Сыновья в самом деле его навещали, притом в самое неурочное время, то вместе, то порознь, — они удирали из пансиона методой, разработанной Соболевским. Отец был так рад их посещениям, что забывал даже бранить за своевольство. Вечно они были голодные, в пансионе плохо кормили. Эконом беззастенчиво воровал. В корпусе Алексея было значительно лучше: там директор, генерал-лейтенант, инженер Бетанкур сам следил забытом воспитанников. Ночевать Алексея отпускали домой. Он даже чертежные работы с собой приносил. Упорно и долго трудился над планом Петербурга с занесением главных зданий на карту. Продолжал исподволь разыскивать капитана Касаткина, всюду наводил справки о нем, но безрезультатно.
Вскорости Тургенев получил письмо от Жуковского, которого в Москве поселили в Кремле, в одной из келий Чудова монастыря.
...В окнах моих крепкие решетки, но горницы убраны не по-монашески. Тишина стихотворная царствует в моей обители, и уже музы стучатся в двери...

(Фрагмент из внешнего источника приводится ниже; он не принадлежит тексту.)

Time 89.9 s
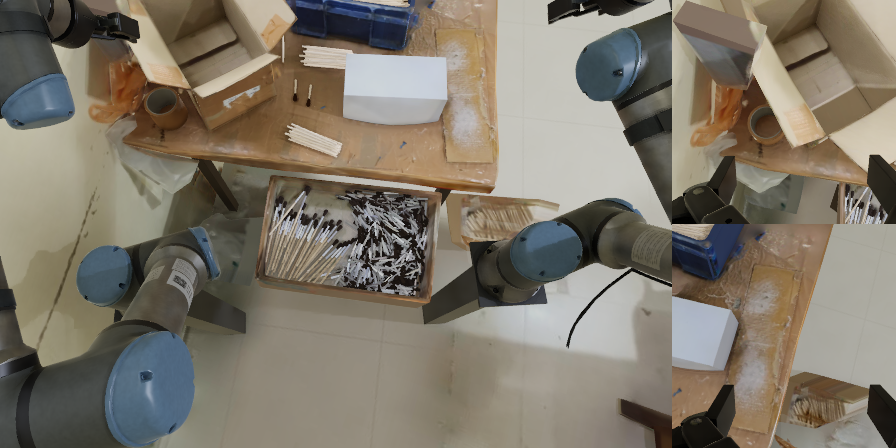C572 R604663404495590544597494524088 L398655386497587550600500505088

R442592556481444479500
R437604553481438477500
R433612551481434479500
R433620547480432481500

Сообщал, что у него много свободного времени. Бродит один или с Блудовым по Москве и скорбит, встречая на улицах еще множество обгорелых домов и развалин. Но удается разыскать поэтические уголки — и тогда у него ликует душа. Ко двору привыкает мало-помалу. Громадную помощь оказывает ему семидесятипятилетний поэт Юрий Александрович Нелединский-Мелецкий.
Плещеев хорошо помнил Нелединского, «талого», «талоутробного», как старики говорили, то есть милосердного, в особенности к собратьям по музе. Проявил он внимание к Пушкину еще в бытность его лицеистом, предложив ему вместо себя написать, по заказу Марии Федоровны, стихи для кантаты, посвященные празднику в честь принца Оранского. Наивно рассчитывал оказать начинающему поэту услугу. Но тот, получив за кантату пожалованные ему императрицей золотые часы на цепочке, демонстративно разбил их и растоптал каблуком. Так смело — и, можно сказать, опрометчиво — можно поступать лишь в мальчишеском возрасте. Годы, увы, научат его и осмотрительности и умной расчетливости. Умной?.. Да, умной, конечно. Вот, например, у Плещеева нет уже этой ветреной дерзости, непреклонной принципиальности. А Пушкин?.. Удастся ли ему сохранить ее в более зрелые годы?.. Часто приходилось Плещееву подвизаться с чтением прозы, пьес и стихов — то тут, то там, у различных знакомых: Тургенев и Жуковский раззвонили по городу всякие небылицы о редкостном его даровании. Жизнь отстоялась, вошла в колею повседневного быта, и тихая пристань в тихой Коломне убаюкивала. Боль от утраты Анны Ивановны постепенно начала терять остроту.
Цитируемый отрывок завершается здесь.